= VLAN hopping =

Computer security exploit

VLAN hopping is a computer security exploit, a method of attacking networked resources on a virtual local area network (VLAN). The basic concept behind all VLAN hopping attacks is for an attacking host on a VLAN to gain access to traffic on other VLANs that would normally not be accessible. There are two primary methods of VLAN hopping: switch spoofing and double tagging. Both attack vectors can be mitigated with proper switch port configuration.

==Switch spoofing==
In a switch spoofing attack, an attacking host imitates a trunking switch by speaking the tagging and trunking protocols (e.g. Multiple VLAN Registration Protocol, IEEE 802.1Q, Dynamic Trunking Protocol) used in maintaining a VLAN. Traffic for multiple VLANs is then accessible to the attacking host.
===Mitigation===
Switch spoofing can only be exploited when interfaces are set to negotiate a trunk. To prevent this attack on Cisco IOS, use one of the following methods:

1. Ensure that ports are not set to negotiate trunks automatically by disabling DTP:

Switch (config-if)# switchport nonegotiate

2. Ensure that ports that are not meant to be trunks are explicitly configured as access ports

Switch (config-if)# switchport mode access

==Double tagging==
In a double tagging attack, an attacker connected to an 802.1Q-enabled port prepends two VLAN tags to a frame that it transmits. The frame (externally tagged with VLAN ID that the attacker's port is really a member of) is forwarded without the first tag because it is the native VLAN of a trunk interface. The second tag is then visible to the second switch that the frame encounters. This second VLAN tag indicates that the frame is destined for a target host on a second switch. The frame is then sent to the target host as though it originated on the target VLAN, effectively bypassing the network mechanisms that logically isolate VLANs from one another.
However, possible replies are not forwarded to the attacking host (unidirectional flow).

===Mitigation===
Double tagging can only be exploited on switch ports configured to use native VLANs. Trunk ports configured with a native VLAN don't apply a VLAN tag when sending these frames. This allows an attacker's fake VLAN tag to be read by the next switch.

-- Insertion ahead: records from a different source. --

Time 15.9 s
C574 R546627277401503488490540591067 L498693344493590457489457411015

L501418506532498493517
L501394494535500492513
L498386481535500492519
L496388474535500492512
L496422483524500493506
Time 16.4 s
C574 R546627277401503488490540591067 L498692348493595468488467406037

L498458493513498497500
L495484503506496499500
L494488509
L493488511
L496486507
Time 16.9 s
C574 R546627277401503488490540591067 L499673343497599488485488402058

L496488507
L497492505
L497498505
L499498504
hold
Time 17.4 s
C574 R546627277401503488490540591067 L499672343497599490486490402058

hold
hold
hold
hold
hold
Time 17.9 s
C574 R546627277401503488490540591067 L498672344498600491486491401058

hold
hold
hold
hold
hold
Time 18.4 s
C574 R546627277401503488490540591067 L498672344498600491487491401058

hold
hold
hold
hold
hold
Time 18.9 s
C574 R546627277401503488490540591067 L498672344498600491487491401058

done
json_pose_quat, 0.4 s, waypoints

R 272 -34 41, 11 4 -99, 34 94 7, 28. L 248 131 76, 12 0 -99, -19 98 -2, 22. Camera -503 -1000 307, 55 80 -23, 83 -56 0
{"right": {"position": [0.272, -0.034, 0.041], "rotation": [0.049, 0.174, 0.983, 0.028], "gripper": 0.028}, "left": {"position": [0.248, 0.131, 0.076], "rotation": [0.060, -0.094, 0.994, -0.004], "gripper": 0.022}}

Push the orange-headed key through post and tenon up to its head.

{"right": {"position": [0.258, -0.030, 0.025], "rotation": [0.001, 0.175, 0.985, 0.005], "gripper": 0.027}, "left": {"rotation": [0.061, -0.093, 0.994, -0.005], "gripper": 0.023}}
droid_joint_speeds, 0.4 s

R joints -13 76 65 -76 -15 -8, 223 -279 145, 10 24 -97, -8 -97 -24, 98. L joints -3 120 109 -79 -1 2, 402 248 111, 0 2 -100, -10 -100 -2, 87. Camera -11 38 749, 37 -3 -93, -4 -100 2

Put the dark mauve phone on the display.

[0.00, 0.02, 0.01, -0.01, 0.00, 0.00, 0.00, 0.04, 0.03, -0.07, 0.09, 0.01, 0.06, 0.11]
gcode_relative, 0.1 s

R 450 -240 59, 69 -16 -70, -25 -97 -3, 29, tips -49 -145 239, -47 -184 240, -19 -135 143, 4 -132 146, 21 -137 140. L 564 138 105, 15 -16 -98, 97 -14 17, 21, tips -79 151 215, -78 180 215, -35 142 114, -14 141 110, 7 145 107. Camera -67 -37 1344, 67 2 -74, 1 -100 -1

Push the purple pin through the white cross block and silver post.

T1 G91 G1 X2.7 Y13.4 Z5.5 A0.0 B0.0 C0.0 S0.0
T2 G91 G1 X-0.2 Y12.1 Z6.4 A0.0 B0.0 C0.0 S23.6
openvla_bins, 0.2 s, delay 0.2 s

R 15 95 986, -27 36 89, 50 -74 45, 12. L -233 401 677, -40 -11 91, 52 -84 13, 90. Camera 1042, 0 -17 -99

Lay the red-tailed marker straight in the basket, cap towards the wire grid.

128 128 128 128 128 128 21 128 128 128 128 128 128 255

Double tagging can be mitigated by any of the following actions (incl. IOS example):
- Simply do not put any hosts on VLAN 1 (the default VLAN). i.e., assign an access VLAN other than VLAN 1 to every access port
 Switch (config-if)# switchport access vlan 2

- Change the native VLAN on all trunk ports to an unused VLAN ID.
Switch (config-if)# switchport trunk native vlan 999

- Explicit tagging of the native VLAN on all trunk ports. Must be configured on all switches in network autonomy.
Switch(config)# vlan dot1q tag native

===Example===
As an example of a double tagging attack, consider a secure web server on a VLAN called VLAN2. Hosts on VLAN2 are allowed access to the web server; hosts from outside VLAN2 are blocked by layer 3 filters. An attacking host on a separate VLAN, called VLAN1(Native), creates a specially formed packet to attack the web server. It places a header tagging the packet as belonging to VLAN2 under the header tagging the packet as belonging to VLAN1. When the packet is sent, the switch sees the default VLAN1 header and removes it and forwards the packet. The next switch sees the VLAN2 header and puts the packet in VLAN2. The packet thus arrives at the target server as though it were sent from another host on VLAN2, ignoring any layer 3 filtering that might be in place.